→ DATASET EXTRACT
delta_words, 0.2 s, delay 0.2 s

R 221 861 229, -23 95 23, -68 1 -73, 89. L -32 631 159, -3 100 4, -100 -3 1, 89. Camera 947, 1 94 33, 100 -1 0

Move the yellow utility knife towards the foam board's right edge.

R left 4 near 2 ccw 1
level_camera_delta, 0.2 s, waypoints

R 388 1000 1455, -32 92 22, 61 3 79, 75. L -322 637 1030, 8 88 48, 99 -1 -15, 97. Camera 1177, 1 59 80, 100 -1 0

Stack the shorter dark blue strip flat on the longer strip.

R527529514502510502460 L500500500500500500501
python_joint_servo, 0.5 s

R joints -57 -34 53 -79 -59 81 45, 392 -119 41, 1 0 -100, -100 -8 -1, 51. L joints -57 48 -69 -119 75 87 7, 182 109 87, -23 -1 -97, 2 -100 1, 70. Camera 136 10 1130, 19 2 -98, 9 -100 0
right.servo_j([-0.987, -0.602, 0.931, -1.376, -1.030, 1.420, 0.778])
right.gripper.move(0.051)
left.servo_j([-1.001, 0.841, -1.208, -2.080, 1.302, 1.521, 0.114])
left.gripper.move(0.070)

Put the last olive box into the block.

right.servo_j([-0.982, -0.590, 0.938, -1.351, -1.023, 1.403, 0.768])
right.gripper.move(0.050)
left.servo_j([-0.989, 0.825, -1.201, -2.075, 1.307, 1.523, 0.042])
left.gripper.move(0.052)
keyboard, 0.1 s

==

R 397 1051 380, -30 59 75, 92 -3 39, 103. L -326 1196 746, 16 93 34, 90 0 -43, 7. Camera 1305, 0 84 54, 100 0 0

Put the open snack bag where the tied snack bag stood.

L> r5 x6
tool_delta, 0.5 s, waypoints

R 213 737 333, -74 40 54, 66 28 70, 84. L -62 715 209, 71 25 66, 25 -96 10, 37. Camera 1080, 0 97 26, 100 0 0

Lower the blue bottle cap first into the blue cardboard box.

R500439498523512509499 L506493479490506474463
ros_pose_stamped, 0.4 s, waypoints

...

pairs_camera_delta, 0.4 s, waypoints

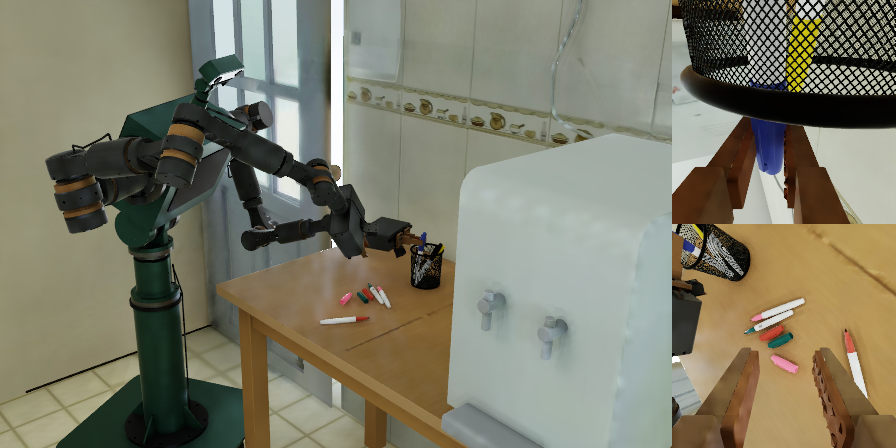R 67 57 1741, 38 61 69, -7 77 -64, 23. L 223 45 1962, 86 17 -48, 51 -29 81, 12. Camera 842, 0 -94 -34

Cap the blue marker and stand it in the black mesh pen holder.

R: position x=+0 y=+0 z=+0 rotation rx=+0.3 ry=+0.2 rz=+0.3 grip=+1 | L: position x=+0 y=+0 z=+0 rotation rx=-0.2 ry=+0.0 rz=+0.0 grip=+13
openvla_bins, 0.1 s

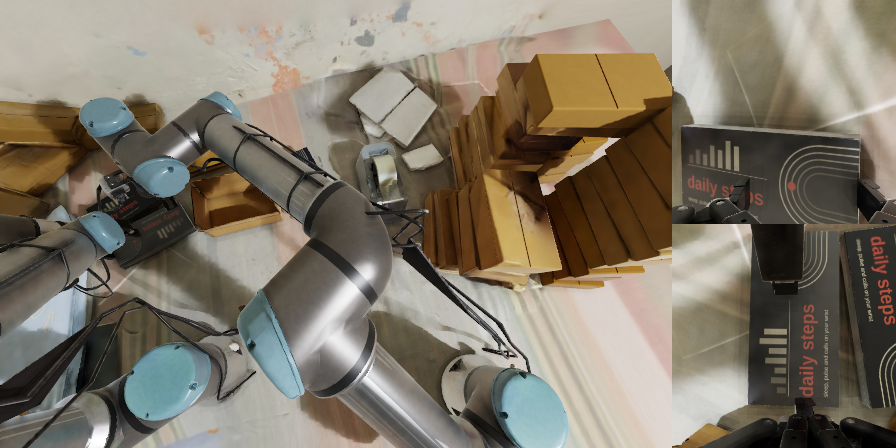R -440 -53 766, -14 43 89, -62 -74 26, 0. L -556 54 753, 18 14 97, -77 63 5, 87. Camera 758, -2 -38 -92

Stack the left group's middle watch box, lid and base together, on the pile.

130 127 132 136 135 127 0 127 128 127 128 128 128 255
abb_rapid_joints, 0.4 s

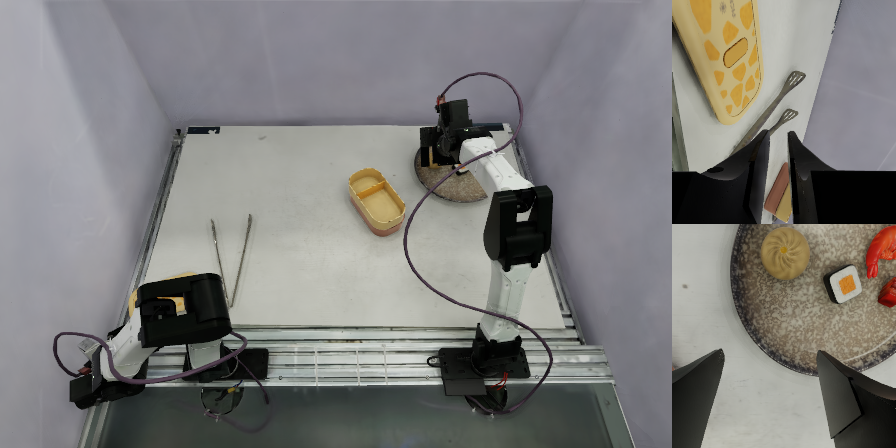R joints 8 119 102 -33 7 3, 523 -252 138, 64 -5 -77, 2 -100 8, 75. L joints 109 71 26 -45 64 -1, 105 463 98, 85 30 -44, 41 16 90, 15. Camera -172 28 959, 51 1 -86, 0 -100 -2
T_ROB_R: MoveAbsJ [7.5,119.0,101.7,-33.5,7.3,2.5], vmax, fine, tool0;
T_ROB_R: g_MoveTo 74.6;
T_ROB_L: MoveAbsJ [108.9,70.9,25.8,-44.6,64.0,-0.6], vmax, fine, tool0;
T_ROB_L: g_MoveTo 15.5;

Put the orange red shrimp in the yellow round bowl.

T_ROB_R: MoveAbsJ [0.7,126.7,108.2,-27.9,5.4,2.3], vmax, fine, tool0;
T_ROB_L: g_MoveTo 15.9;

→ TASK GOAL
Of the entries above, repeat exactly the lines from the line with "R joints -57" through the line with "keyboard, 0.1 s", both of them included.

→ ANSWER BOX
R joints -57 -34 53 -79 -59 81 45, 392 -119 41, 1 0 -100, -100 -8 -1, 51. L joints -57 48 -69 -119 75 87 7, 182 109 87, -23 -1 -97, 2 -100 1, 70. Camera 136 10 1130, 19 2 -98, 9 -100 0
right.servo_j([-0.987, -0.602, 0.931, -1.376, -1.030, 1.420, 0.778])
right.gripper.move(0.051)
left.servo_j([-1.001, 0.841, -1.208, -2.080, 1.302, 1.521, 0.114])
left.gripper.move(0.070)

Put the last olive box into the block.

right.servo_j([-0.982, -0.590, 0.938, -1.351, -1.023, 1.403, 0.768])
right.gripper.move(0.050)
left.servo_j([-0.989, 0.825, -1.201, -2.075, 1.307, 1.523, 0.042])
left.gripper.move(0.052)
keyboard, 0.1 s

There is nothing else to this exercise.